For tax years ending after June 4, 2002, taxpayers taking the federal accelerated deduction must add back five-sixths of the depreciation in determining Ohio income. However, the taxpayer may take the bonus depreciation over the next five years, one-fifth of the addback amount each year, recovering the entire federal depreciation.

Taxpayers with tax years ending before June 5, 2002, may elect to take the deduction using the five-sixths to one-fifth addback rules. However, if they do not elect to do so, they must recompute Ohio taxable income based on the depreciation expense available without regard to the new bonus deduction.

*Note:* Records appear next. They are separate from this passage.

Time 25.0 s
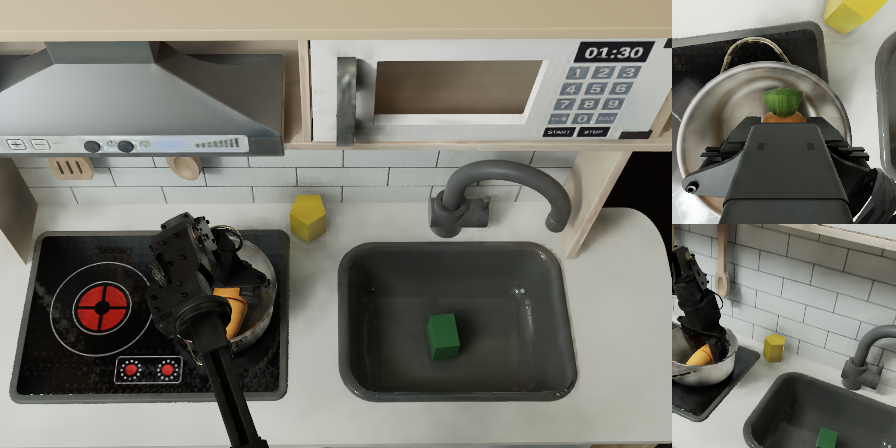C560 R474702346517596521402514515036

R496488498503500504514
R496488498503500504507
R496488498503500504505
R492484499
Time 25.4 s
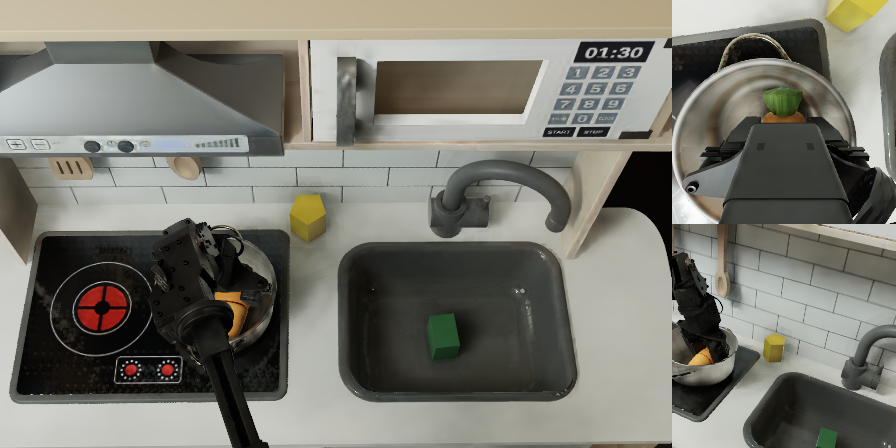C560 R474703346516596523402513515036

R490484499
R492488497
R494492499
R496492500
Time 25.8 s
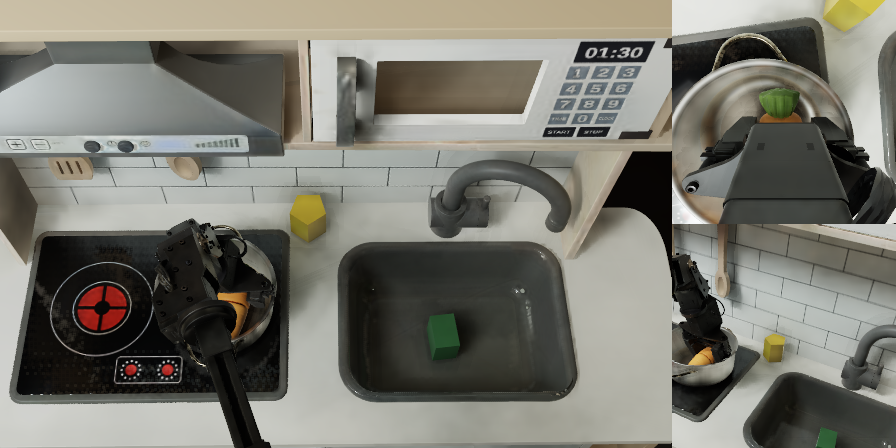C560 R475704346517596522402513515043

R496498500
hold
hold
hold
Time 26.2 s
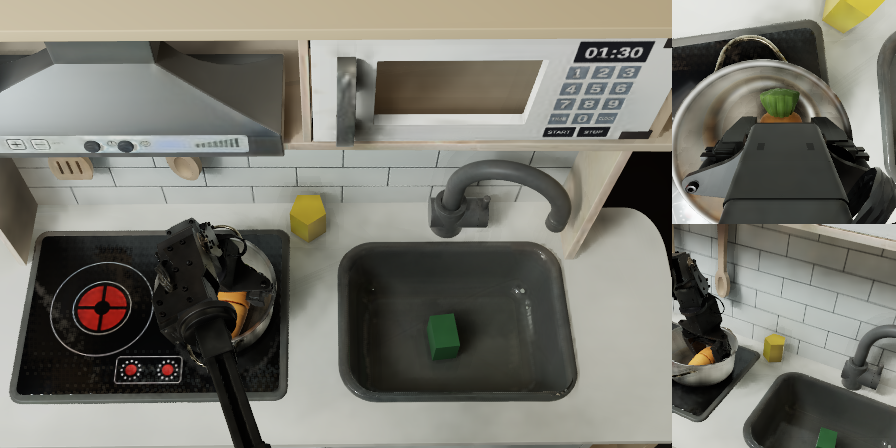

Text of the department's release is available at http://www.state.oh.us/tax/Information_Releases/picft200201.html.


CCH, 6/7/02:

On June 5, 2002, Ohio Governor Bob Taft signed the state budget bill. As enacted, the budget bill decouples Ohio corporation franchise (income) tax and personal income tax from the federal Job Creation and Worker Assistance Act (P.L. 107-147) (JCWAA) provisions allowing a 30% "bonus" depreciation deduction from the cost of qualified property acquired after September 10, 2001, and before September 11, 2004. The bill requires that Ohio taxpayers add-back 5/6 of the amount of "bonus" depreciation deduction taken for federal purposes. Taxpayers are then allowed to claim the 5/6 in equal amounts over the next five tax years. Provisions are also included for allocating and apportioning the add-back and five-year deduction, treatment of the add-back and deduction for pass-through entities, and an election for corporations to apply the provisions to the 2003 tax report.

In addition, S.B. 261 (1) indexes the personal income tax rate schedule for inflation beginning in 2005; (2) requires that income from liquidating all or part of a business, including income from goodwill, be subject to apportionment rather than allocation; (3) modifies the apportionment rules for nonresident owners of pass-through entities; (4) attributes direct ownership in certain disregarded entities or qualified subchapter S subsidiaries (QSubs) to the parent corporation and attribute a subsidiary's tax items to the parent corporation; (5) applies the Ohio personal income tax to trust income for taxable years beginning in 2002, 2003, and 2004 (currently, the personal income applies to individuals and estates); and (6) removes corporation franchise (income) tax language that was found unconstitutional by the Ohio Supreme Court in Emerson Electric v. Tracy, 90 Ohio St.3d 157 (2000), regarding deduction of dividends from a foreign affiliate. (S.B. 261, Laws 2002, effective June 5, 2002, unless otherwise noted above; Bill Analysis, S.B. 261, Ohio Legislative Service Commission.)